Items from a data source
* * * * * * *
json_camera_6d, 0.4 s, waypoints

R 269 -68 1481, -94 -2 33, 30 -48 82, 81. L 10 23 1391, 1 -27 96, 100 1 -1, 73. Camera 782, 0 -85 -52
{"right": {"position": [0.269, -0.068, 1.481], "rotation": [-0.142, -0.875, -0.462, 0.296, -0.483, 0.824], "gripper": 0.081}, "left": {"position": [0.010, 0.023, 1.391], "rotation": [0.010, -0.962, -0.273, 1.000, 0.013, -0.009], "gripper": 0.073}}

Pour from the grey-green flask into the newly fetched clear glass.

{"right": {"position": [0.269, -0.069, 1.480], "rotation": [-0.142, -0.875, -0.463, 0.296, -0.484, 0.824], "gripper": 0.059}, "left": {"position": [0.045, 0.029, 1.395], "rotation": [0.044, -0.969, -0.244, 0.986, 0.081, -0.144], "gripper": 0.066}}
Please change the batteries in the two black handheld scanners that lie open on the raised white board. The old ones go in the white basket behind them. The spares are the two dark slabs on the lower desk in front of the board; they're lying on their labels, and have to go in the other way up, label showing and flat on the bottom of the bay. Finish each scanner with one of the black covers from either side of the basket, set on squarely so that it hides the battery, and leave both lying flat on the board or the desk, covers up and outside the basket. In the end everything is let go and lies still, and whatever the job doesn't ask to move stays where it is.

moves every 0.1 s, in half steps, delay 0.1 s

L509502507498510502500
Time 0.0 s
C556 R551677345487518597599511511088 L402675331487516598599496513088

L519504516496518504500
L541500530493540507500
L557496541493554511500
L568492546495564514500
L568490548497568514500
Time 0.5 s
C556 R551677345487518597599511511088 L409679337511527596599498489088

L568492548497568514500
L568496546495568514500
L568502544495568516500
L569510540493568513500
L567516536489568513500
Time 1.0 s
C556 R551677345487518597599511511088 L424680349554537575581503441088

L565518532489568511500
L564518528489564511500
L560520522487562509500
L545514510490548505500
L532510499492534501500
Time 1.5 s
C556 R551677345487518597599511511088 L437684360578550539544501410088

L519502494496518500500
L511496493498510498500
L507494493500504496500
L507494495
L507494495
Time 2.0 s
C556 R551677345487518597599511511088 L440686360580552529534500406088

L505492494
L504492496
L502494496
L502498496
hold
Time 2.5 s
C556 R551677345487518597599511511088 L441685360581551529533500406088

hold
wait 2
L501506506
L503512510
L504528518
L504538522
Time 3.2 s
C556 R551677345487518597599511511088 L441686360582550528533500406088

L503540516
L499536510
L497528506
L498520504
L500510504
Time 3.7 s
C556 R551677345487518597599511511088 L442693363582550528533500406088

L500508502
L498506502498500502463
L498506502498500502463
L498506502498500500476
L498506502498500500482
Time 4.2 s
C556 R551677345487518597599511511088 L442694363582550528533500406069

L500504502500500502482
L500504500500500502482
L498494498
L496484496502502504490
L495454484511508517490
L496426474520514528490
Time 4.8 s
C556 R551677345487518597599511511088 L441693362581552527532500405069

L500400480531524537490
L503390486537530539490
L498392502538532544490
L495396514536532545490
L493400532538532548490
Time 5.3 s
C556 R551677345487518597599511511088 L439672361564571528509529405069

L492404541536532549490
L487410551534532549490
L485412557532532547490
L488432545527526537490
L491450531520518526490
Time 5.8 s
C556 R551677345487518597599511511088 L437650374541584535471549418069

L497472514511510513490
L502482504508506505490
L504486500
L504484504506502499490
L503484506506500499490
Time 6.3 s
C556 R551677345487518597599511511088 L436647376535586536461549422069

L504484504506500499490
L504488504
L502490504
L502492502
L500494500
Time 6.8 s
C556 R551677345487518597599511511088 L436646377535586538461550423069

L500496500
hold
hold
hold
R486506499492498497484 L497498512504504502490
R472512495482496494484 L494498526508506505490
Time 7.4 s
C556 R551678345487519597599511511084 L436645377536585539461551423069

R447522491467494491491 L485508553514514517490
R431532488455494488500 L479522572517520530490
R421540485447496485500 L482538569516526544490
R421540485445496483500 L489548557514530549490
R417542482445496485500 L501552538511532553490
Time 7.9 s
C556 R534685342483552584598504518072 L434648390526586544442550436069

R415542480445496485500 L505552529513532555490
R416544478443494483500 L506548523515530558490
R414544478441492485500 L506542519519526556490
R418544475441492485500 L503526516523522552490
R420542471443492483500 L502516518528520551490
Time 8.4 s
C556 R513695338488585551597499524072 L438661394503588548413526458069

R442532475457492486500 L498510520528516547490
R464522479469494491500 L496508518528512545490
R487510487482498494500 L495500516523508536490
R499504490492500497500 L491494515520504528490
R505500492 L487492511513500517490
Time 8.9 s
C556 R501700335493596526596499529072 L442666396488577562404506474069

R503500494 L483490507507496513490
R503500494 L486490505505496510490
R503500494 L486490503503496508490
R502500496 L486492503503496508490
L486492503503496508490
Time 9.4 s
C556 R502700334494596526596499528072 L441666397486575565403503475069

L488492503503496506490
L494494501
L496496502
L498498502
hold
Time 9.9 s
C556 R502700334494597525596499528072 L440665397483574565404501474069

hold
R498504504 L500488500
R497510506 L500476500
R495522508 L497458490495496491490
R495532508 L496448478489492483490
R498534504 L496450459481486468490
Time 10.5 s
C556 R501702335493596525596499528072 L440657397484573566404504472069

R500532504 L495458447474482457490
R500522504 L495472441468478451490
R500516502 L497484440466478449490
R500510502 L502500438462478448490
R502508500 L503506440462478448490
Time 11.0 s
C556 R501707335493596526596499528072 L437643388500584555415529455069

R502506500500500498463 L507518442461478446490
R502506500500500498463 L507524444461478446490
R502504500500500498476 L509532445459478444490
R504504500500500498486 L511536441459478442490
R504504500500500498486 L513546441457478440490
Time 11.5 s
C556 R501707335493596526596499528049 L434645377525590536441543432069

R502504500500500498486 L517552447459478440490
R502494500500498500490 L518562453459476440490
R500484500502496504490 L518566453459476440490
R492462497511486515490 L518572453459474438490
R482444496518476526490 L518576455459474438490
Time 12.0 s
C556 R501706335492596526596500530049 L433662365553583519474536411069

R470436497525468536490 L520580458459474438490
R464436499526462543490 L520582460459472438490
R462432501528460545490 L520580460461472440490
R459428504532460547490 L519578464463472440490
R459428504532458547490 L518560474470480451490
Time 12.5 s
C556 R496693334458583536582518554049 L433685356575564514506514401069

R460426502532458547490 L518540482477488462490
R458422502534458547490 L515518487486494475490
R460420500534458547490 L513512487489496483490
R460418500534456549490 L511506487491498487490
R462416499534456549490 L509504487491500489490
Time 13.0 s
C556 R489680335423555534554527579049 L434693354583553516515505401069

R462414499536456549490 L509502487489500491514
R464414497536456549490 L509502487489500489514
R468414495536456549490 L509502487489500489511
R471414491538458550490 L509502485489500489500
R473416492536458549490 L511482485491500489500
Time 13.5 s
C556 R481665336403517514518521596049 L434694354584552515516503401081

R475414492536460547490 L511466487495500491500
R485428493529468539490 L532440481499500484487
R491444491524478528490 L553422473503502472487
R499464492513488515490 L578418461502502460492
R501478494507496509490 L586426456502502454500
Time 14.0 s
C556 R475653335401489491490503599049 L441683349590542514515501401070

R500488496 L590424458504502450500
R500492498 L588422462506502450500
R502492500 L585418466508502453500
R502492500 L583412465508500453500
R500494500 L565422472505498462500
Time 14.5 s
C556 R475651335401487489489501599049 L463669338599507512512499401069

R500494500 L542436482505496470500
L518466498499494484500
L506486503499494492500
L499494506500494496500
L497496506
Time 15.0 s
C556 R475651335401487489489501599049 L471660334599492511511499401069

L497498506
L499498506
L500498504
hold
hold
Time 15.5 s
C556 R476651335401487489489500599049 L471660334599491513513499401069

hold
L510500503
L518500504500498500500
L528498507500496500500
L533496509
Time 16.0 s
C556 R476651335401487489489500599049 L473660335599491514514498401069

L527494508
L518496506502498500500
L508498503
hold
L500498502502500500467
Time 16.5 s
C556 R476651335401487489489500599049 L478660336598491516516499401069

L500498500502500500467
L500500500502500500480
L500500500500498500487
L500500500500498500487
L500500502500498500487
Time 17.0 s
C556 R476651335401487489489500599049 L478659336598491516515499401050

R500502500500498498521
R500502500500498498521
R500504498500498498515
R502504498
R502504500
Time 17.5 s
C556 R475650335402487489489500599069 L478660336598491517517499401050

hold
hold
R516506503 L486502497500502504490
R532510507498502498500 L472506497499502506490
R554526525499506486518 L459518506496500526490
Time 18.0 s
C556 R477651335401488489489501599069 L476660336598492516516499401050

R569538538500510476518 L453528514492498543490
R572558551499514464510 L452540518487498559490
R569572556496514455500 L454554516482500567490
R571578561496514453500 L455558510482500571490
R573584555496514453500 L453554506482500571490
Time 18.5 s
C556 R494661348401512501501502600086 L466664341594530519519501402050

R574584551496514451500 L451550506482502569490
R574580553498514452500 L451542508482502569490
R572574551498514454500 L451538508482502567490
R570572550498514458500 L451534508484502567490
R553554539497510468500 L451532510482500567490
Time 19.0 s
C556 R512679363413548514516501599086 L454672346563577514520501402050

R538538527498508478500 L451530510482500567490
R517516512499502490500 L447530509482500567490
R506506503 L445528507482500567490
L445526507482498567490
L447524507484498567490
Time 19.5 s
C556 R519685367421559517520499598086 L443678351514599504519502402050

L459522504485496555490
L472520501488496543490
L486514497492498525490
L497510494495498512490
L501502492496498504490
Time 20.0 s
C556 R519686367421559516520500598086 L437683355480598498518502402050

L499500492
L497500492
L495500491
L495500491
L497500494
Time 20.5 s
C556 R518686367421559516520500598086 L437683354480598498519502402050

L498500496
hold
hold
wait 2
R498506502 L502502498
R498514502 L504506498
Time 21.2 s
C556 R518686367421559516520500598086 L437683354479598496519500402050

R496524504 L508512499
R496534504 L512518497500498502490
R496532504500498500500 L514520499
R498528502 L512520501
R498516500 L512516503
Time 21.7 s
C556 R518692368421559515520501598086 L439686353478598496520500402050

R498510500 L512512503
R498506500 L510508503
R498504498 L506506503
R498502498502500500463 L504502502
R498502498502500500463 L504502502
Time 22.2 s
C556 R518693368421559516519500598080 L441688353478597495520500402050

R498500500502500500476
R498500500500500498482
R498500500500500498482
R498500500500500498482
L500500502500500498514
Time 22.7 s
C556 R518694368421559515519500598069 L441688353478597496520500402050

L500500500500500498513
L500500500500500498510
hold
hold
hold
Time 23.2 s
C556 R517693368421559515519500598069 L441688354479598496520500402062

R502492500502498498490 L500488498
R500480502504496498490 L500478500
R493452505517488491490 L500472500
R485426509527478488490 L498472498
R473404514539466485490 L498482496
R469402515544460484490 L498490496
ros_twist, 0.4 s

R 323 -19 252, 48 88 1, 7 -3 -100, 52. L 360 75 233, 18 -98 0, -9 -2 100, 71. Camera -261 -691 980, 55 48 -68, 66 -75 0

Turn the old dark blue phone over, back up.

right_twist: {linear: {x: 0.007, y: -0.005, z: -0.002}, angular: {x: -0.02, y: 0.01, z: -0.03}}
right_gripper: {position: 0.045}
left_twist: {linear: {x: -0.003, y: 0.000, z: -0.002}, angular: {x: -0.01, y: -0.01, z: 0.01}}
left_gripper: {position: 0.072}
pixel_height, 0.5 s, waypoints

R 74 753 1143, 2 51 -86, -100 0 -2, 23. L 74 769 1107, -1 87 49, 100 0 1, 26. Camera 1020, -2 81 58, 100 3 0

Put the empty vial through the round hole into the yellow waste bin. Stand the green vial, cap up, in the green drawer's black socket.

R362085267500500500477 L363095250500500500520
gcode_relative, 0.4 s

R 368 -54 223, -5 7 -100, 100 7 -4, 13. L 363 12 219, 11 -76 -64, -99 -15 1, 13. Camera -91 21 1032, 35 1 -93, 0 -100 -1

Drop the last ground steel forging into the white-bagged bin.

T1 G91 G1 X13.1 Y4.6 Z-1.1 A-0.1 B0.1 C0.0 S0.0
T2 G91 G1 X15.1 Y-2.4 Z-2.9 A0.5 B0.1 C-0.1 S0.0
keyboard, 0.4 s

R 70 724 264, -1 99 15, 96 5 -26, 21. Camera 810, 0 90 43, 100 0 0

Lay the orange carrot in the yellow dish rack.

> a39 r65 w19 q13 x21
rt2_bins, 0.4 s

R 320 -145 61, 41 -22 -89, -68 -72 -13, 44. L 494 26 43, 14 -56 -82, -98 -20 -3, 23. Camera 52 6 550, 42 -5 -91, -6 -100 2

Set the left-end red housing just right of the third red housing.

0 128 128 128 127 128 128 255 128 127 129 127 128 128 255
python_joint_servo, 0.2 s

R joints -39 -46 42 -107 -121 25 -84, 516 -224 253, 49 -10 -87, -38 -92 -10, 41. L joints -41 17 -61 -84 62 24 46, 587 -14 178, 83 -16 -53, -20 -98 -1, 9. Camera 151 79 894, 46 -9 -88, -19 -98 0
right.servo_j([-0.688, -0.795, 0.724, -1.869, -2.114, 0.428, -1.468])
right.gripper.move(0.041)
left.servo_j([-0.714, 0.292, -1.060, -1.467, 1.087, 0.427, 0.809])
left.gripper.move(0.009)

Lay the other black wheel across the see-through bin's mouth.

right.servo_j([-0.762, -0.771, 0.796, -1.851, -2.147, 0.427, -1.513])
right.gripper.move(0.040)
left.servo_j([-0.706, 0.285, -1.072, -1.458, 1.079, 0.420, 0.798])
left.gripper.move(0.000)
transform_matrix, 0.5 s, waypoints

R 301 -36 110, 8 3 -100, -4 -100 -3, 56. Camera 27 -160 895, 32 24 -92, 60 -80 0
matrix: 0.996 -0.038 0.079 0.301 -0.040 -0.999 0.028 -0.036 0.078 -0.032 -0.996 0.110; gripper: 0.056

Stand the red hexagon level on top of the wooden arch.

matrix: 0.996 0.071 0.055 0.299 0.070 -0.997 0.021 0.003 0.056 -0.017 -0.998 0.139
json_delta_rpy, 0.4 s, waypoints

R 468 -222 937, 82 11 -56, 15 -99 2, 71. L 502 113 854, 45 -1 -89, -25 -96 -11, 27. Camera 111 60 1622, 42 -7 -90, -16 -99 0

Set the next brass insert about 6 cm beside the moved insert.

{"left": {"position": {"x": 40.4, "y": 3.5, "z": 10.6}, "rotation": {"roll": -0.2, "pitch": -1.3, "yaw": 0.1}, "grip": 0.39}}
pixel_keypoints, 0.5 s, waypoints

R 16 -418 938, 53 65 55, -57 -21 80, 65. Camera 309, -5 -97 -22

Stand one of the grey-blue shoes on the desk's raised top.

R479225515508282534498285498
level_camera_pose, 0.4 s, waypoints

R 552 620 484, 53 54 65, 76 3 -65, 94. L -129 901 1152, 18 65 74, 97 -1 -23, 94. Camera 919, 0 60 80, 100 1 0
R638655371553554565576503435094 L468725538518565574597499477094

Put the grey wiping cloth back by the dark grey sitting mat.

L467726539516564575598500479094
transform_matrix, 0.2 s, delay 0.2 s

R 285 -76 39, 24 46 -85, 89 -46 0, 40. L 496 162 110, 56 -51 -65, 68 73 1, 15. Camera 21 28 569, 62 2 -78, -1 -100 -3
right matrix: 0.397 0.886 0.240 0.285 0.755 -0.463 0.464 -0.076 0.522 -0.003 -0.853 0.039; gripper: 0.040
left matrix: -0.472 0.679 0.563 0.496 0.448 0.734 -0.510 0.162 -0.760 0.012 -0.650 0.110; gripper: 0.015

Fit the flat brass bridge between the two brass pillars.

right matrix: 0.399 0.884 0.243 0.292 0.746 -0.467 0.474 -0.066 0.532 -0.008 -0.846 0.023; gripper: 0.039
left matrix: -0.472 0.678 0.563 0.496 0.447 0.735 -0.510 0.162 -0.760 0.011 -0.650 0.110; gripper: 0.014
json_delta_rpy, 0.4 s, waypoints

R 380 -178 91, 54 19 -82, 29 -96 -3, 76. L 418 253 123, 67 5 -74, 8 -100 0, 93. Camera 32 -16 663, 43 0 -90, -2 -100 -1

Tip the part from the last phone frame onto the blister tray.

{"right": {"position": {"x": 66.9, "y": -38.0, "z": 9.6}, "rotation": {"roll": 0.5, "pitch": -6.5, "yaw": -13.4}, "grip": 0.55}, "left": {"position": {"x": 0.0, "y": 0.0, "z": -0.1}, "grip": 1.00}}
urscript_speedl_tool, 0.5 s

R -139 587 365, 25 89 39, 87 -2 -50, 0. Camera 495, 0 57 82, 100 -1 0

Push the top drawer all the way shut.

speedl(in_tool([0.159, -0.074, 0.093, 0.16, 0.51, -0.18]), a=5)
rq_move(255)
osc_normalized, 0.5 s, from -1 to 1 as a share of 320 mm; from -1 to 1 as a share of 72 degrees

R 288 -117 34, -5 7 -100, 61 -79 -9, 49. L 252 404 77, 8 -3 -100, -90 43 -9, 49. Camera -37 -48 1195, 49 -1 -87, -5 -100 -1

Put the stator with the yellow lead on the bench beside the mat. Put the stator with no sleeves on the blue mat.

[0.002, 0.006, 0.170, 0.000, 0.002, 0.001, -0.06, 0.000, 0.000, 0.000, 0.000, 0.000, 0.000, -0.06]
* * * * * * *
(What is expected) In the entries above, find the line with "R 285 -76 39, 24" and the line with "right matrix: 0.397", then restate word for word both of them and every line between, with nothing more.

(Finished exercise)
R 285 -76 39, 24 46 -85, 89 -46 0, 40. L 496 162 110, 56 -51 -65, 68 73 1, 15. Camera 21 28 569, 62 2 -78, -1 -100 -3
right matrix: 0.397 0.886 0.240 0.285 0.755 -0.463 0.464 -0.076 0.522 -0.003 -0.853 0.039; gripper: 0.040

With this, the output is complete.